How, you ask? Well they used my favorite method of random encouragement. And for them it actually worked.   Before getting to the story of their results, it’s worth discussing this.   What happened was that the utility they were working with was offering potential new clients an interest free loan for the price of connection but without any kind of public information campaign. So information may have been part of the story as to why initial take up was low.   But then there is the application for the loan, which they characterize as involving “quite formidable administrative barriers.”   Now, I haven’t worked in Morocco, but I did get my own drivers license in Ghana and I have switched cable companies in suburban Maryland. Both of these experiences made me think hard about the value of time.   Devoto and co. deal with these hurdles with a “nudge:”    

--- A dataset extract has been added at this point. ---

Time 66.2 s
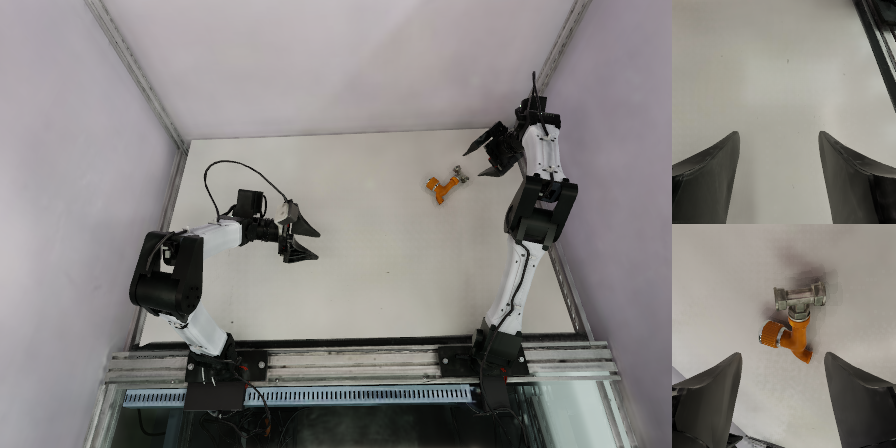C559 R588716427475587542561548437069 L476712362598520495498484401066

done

We simplified these procedures radically for households in the treatment group, by obtaining pre-approval from the authorities in bulk, making digital copies of their identification document at home (with cameras), and bringing a branch officer to their home to collect the payment. 

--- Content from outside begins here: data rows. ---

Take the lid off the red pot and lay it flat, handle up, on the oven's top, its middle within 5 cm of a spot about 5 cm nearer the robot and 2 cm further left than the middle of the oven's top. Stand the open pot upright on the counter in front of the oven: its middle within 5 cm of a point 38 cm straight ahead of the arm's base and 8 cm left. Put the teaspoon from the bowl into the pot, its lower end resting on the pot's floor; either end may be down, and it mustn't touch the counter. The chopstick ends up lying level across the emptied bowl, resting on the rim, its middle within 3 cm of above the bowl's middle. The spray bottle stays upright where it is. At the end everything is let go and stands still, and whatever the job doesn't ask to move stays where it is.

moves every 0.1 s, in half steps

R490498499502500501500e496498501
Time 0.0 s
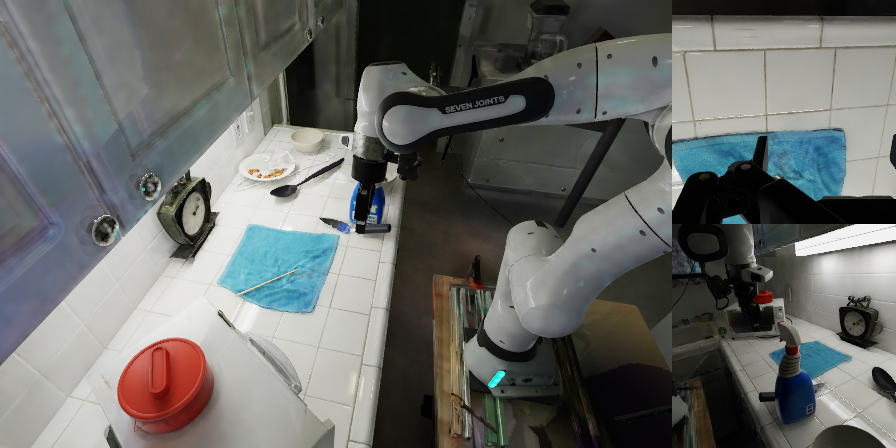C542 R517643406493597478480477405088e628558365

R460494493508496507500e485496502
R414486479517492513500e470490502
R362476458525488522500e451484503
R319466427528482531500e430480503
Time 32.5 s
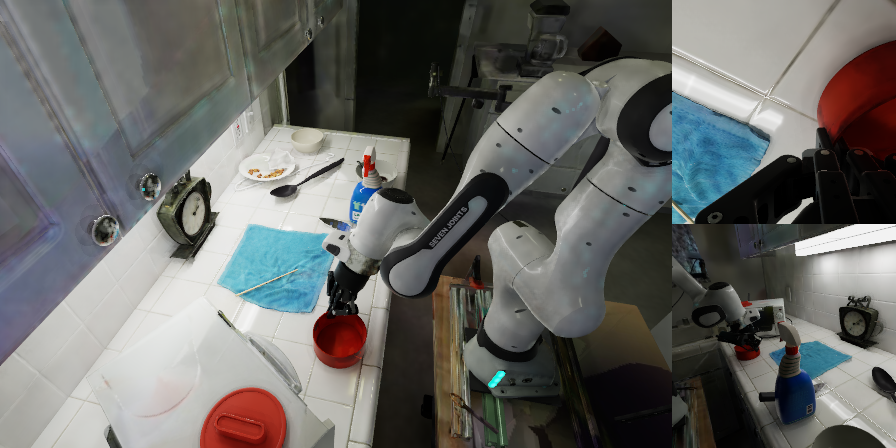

Take-up skyrockets – they get 69 percent take-up in the treatment group versus 10 percent in the control.   Evaluation lesson 1: Forget just leading the horse to water. Open up his mouth and insert the hose.   Policy lesson 1: Effective service delivery: it’s about making things easier for people. House calls help. 

So what happens when these folks get water?   Let’s start with the counterfactual, because it tells us something about how we should think about external validity here. Most of these folks (60%) were using a public standpipe, with the same quality of water, for free. The rest were getting it from their neighbors. And these folks didn’t seem to be using containers that were contaminated (like >50% of the containers tested in a recent study in Ethiopia). So the main gain here was quantity – and somewhat less distance to go to get it. 

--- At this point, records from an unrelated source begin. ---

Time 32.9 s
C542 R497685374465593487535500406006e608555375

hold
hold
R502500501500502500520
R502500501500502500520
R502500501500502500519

Given that the gain here is in quantity and convenience, it’s not surprising that there are no health effects of this intervention (despite what looks like a careful diarrhea and vomiting diary – a sample of which is in the paper).   Water fetching time drops from 82 minutes over three days to zero. People seem to spend this additional time on leisure.   There is no effect on labor force participation but, while it’s clear they collected detailed time use on some things (leisure, water collection), it’s not clear that they collected it on hours worked for pay/in a business. Also, the treatment group has less conflict with their neighbors over water. And, of course, the one result my kids would hate: the treatment group takes more baths. These connections aren’t cheap, which gives us policy lesson 2: people are willing to borrow to finance these not-necessarily monetary improvements in welfare. 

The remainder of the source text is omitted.